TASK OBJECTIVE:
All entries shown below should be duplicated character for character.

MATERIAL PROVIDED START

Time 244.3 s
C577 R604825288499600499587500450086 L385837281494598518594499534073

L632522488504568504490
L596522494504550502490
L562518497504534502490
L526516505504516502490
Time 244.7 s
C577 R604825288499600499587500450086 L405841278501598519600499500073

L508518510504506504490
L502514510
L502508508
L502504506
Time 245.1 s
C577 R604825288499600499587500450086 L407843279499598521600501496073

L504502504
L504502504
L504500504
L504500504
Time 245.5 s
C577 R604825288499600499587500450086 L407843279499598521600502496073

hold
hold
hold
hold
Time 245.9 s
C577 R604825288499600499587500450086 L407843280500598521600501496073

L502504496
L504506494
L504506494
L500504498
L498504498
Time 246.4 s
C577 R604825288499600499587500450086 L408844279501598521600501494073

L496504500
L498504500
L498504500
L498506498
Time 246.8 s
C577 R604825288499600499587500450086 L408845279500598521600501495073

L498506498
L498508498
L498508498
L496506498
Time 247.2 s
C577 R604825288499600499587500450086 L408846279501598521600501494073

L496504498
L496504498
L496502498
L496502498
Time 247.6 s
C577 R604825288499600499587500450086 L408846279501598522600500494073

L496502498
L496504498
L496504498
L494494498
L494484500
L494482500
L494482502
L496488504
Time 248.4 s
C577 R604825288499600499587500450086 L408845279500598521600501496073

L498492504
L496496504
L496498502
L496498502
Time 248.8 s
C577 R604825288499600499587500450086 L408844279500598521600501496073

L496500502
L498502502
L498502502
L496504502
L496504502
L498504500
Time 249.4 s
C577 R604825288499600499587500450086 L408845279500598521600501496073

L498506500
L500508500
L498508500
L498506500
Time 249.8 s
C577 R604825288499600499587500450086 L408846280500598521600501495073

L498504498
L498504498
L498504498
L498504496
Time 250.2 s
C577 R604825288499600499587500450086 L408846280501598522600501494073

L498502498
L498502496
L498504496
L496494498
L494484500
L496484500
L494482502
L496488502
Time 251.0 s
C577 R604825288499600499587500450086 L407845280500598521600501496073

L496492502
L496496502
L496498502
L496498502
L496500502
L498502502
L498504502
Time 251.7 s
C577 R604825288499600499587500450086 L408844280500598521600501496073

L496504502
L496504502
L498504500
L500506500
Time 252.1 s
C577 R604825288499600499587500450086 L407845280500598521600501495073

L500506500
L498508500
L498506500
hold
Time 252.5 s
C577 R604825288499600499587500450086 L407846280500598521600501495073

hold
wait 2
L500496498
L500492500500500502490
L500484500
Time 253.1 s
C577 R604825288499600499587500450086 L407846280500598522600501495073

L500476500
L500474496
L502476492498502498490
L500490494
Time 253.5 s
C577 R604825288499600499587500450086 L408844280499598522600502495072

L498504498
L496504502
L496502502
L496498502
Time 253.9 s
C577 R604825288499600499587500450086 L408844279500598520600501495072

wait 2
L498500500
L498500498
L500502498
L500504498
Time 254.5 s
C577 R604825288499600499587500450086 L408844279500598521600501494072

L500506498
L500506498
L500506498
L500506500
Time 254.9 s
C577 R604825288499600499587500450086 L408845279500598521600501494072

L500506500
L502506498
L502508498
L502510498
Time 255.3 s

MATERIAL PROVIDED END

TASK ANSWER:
Time 244.3 s
C577 R604825288499600499587500450086 L385837281494598518594499534073

L632522488504568504490
L596522494504550502490
L562518497504534502490
L526516505504516502490
Time 244.7 s
C577 R604825288499600499587500450086 L405841278501598519600499500073

L508518510504506504490
L502514510
L502508508
L502504506
Time 245.1 s
C577 R604825288499600499587500450086 L407843279499598521600501496073

L504502504
L504502504
L504500504
L504500504
Time 245.5 s
C577 R604825288499600499587500450086 L407843279499598521600502496073

hold
hold
hold
hold
Time 245.9 s
C577 R604825288499600499587500450086 L407843280500598521600501496073

L502504496
L504506494
L504506494
L500504498
L498504498
Time 246.4 s
C577 R604825288499600499587500450086 L408844279501598521600501494073

L496504500
L498504500
L498504500
L498506498
Time 246.8 s
C577 R604825288499600499587500450086 L408845279500598521600501495073

L498506498
L498508498
L498508498
L496506498
Time 247.2 s
C577 R604825288499600499587500450086 L408846279501598521600501494073

L496504498
L496504498
L496502498
L496502498
Time 247.6 s
C577 R604825288499600499587500450086 L408846279501598522600500494073

L496502498
L496504498
L496504498
L494494498
L494484500
L494482500
L494482502
L496488504
Time 248.4 s
C577 R604825288499600499587500450086 L408845279500598521600501496073

L498492504
L496496504
L496498502
L496498502
Time 248.8 s
C577 R604825288499600499587500450086 L408844279500598521600501496073

L496500502
L498502502
L498502502
L496504502
L496504502
L498504500
Time 249.4 s
C577 R604825288499600499587500450086 L408845279500598521600501496073

L498506500
L500508500
L498508500
L498506500
Time 249.8 s
C577 R604825288499600499587500450086 L408846280500598521600501495073

L498504498
L498504498
L498504498
L498504496
Time 250.2 s
C577 R604825288499600499587500450086 L408846280501598522600501494073

L498502498
L498502496
L498504496
L496494498
L494484500
L496484500
L494482502
L496488502
Time 251.0 s
C577 R604825288499600499587500450086 L407845280500598521600501496073

L496492502
L496496502
L496498502
L496498502
L496500502
L498502502
L498504502
Time 251.7 s
C577 R604825288499600499587500450086 L408844280500598521600501496073

L496504502
L496504502
L498504500
L500506500
Time 252.1 s
C577 R604825288499600499587500450086 L407845280500598521600501495073

L500506500
L498508500
L498506500
hold
Time 252.5 s
C577 R604825288499600499587500450086 L407846280500598521600501495073

hold
wait 2
L500496498
L500492500500500502490
L500484500
Time 253.1 s
C577 R604825288499600499587500450086 L407846280500598522600501495073

L500476500
L500474496
L502476492498502498490
L500490494
Time 253.5 s
C577 R604825288499600499587500450086 L408844280499598522600502495072

L498504498
L496504502
L496502502
L496498502
Time 253.9 s
C577 R604825288499600499587500450086 L408844279500598520600501495072

wait 2
L498500500
L498500498
L500502498
L500504498
Time 254.5 s
C577 R604825288499600499587500450086 L408844279500598521600501494072

L500506498
L500506498
L500506498
L500506500
Time 254.9 s
C577 R604825288499600499587500450086 L408845279500598521600501494072

L500506500
L502506498
L502508498
L502510498
Time 255.3 s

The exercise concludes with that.